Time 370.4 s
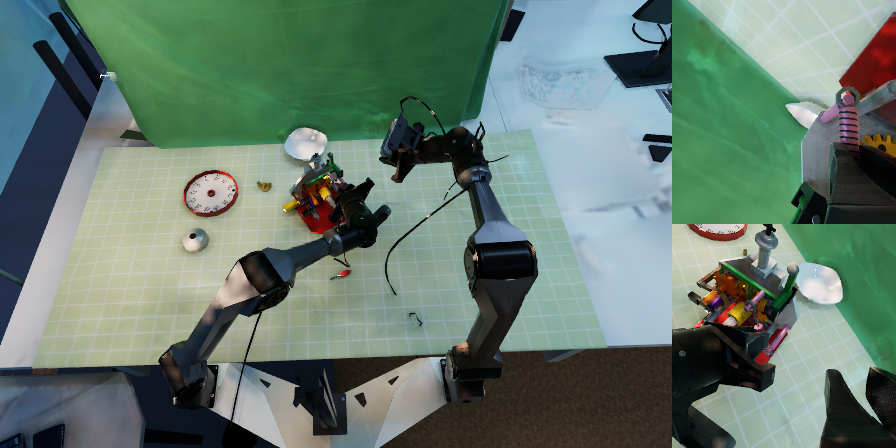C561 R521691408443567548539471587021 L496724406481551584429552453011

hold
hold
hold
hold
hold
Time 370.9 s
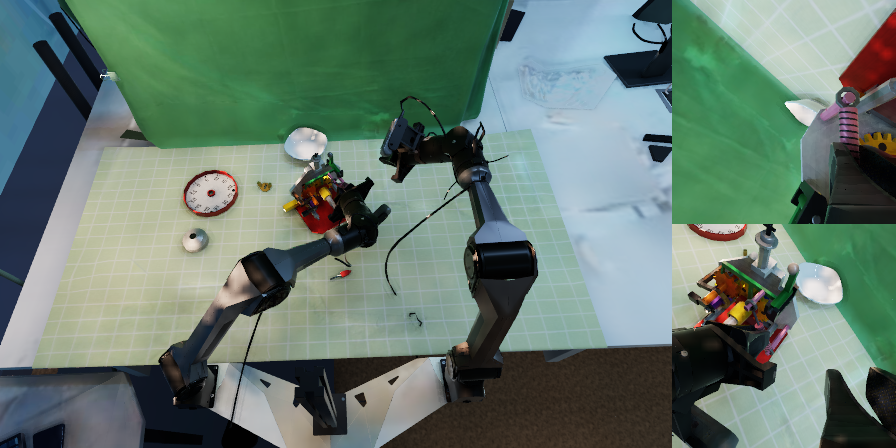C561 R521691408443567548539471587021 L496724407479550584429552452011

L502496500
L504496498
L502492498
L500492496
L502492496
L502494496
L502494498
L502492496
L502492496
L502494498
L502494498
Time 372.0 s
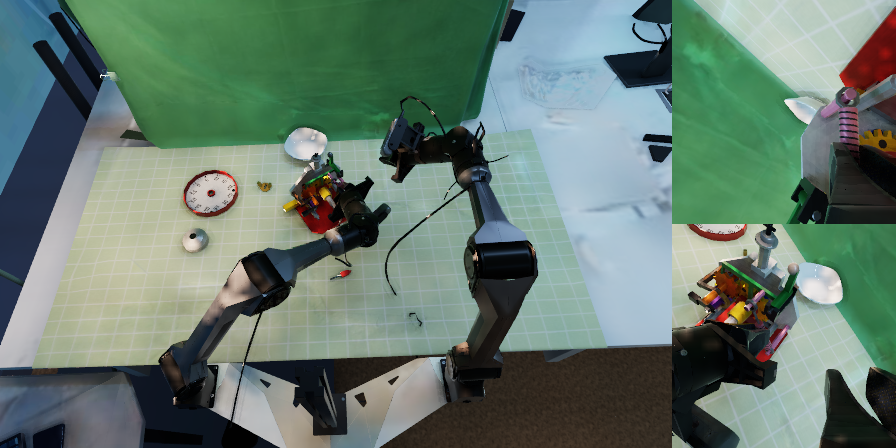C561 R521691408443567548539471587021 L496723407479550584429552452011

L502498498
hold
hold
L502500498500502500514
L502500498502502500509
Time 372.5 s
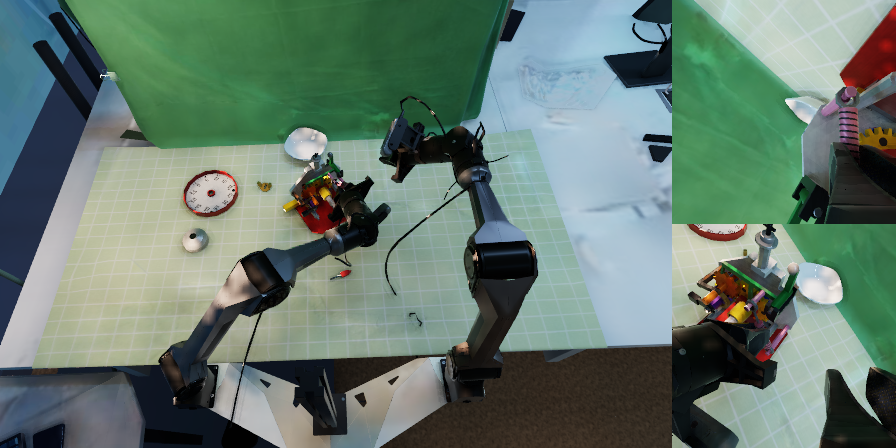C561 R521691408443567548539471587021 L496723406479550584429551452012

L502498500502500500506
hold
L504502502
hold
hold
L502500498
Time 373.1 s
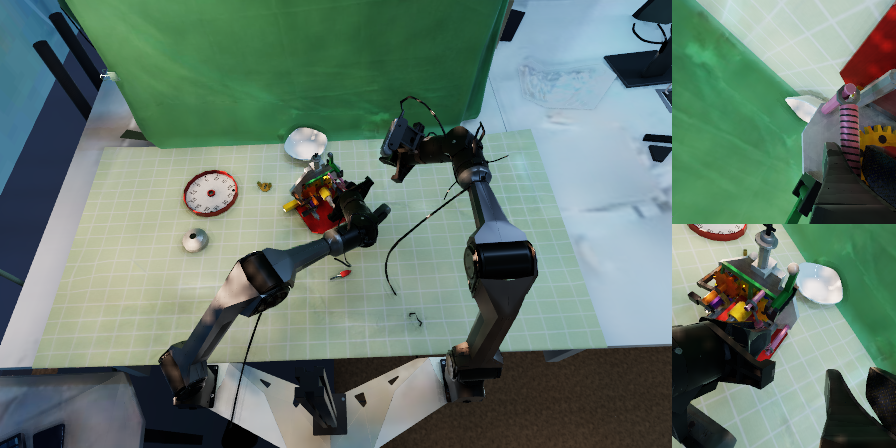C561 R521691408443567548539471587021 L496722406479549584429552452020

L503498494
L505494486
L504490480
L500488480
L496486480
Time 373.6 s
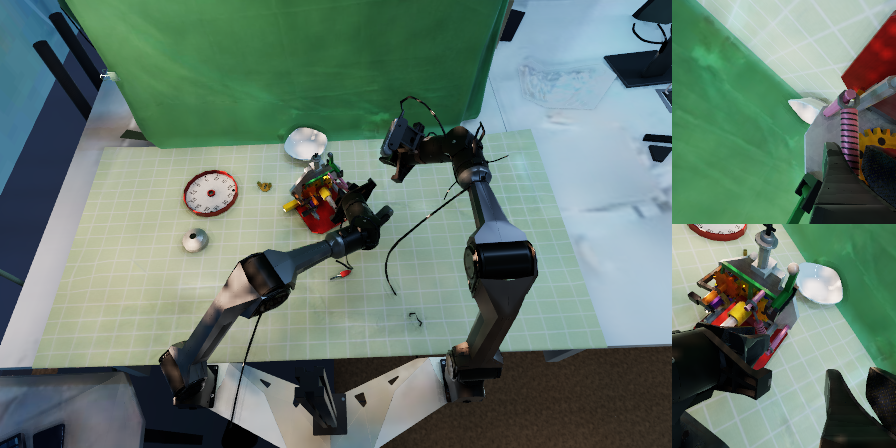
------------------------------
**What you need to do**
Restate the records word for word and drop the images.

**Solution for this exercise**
Time 370.4 s
C561 R521691408443567548539471587021 L496724406481551584429552453011

hold
hold
hold
hold
hold
Time 370.9 s
C561 R521691408443567548539471587021 L496724407479550584429552452011

L502496500
L504496498
L502492498
L500492496
L502492496
L502494496
L502494498
L502492496
L502492496
L502494498
L502494498
Time 372.0 s
C561 R521691408443567548539471587021 L496723407479550584429552452011

L502498498
hold
hold
L502500498500502500514
L502500498502502500509
Time 372.5 s
C561 R521691408443567548539471587021 L496723406479550584429551452012

L502498500502500500506
hold
L504502502
hold
hold
L502500498
Time 373.1 s
C561 R521691408443567548539471587021 L496722406479549584429552452020

L503498494
L505494486
L504490480
L500488480
L496486480
Time 373.6 s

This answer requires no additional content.